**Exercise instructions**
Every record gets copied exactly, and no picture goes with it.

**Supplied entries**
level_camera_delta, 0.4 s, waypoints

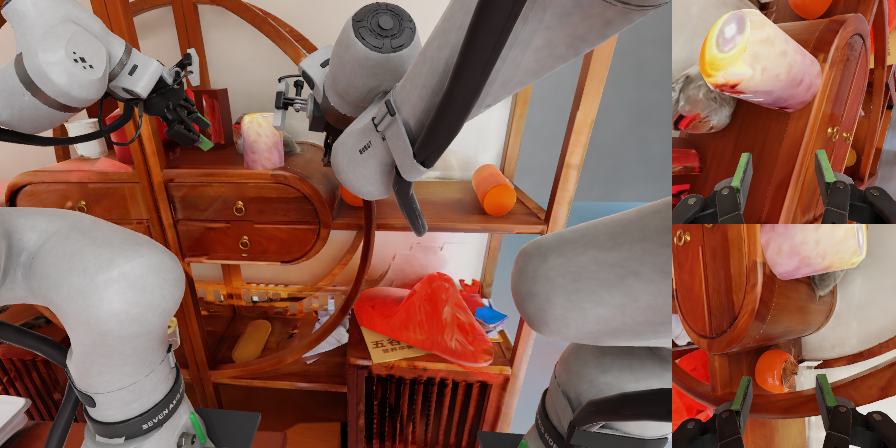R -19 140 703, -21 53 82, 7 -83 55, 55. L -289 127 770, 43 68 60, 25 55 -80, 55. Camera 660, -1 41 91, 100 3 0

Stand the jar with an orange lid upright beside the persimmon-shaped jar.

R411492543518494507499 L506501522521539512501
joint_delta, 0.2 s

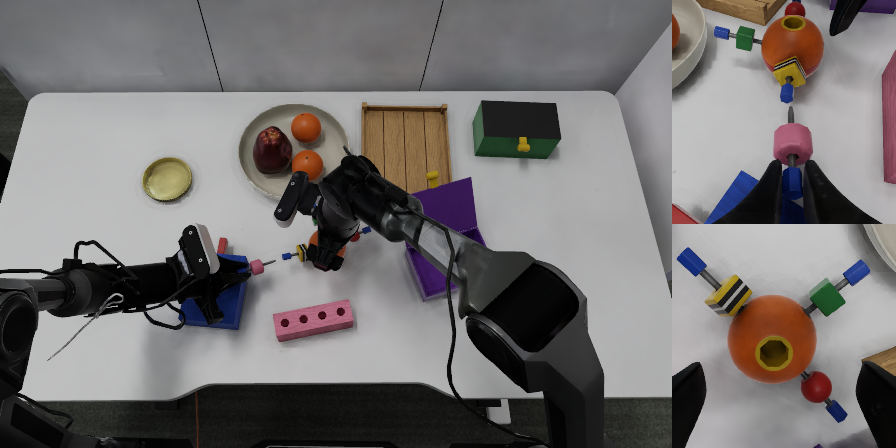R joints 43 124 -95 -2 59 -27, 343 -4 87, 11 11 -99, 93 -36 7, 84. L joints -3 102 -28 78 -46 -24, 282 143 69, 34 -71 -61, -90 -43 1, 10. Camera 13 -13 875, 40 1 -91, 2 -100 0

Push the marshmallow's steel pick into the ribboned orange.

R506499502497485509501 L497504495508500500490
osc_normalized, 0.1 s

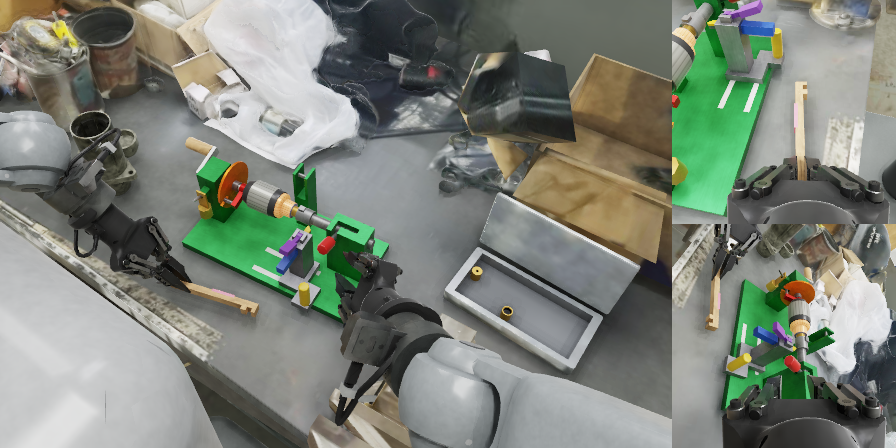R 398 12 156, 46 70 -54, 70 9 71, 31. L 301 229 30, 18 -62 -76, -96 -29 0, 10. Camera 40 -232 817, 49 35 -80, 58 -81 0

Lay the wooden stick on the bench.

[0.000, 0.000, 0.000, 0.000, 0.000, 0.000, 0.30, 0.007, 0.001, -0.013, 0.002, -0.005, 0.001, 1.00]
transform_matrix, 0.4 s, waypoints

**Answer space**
level_camera_delta, 0.4 s, waypoints

R -19 140 703, -21 53 82, 7 -83 55, 55. L -289 127 770, 43 68 60, 25 55 -80, 55. Camera 660, -1 41 91, 100 3 0

Stand the jar with an orange lid upright beside the persimmon-shaped jar.

R411492543518494507499 L506501522521539512501
joint_delta, 0.2 s

R joints 43 124 -95 -2 59 -27, 343 -4 87, 11 11 -99, 93 -36 7, 84. L joints -3 102 -28 78 -46 -24, 282 143 69, 34 -71 -61, -90 -43 1, 10. Camera 13 -13 875, 40 1 -91, 2 -100 0

Push the marshmallow's steel pick into the ribboned orange.

R506499502497485509501 L497504495508500500490
osc_normalized, 0.1 s

R 398 12 156, 46 70 -54, 70 9 71, 31. L 301 229 30, 18 -62 -76, -96 -29 0, 10. Camera 40 -232 817, 49 35 -80, 58 -81 0

Lay the wooden stick on the bench.

[0.000, 0.000, 0.000, 0.000, 0.000, 0.000, 0.30, 0.007, 0.001, -0.013, 0.002, -0.005, 0.001, 1.00]
transform_matrix, 0.4 s, waypoints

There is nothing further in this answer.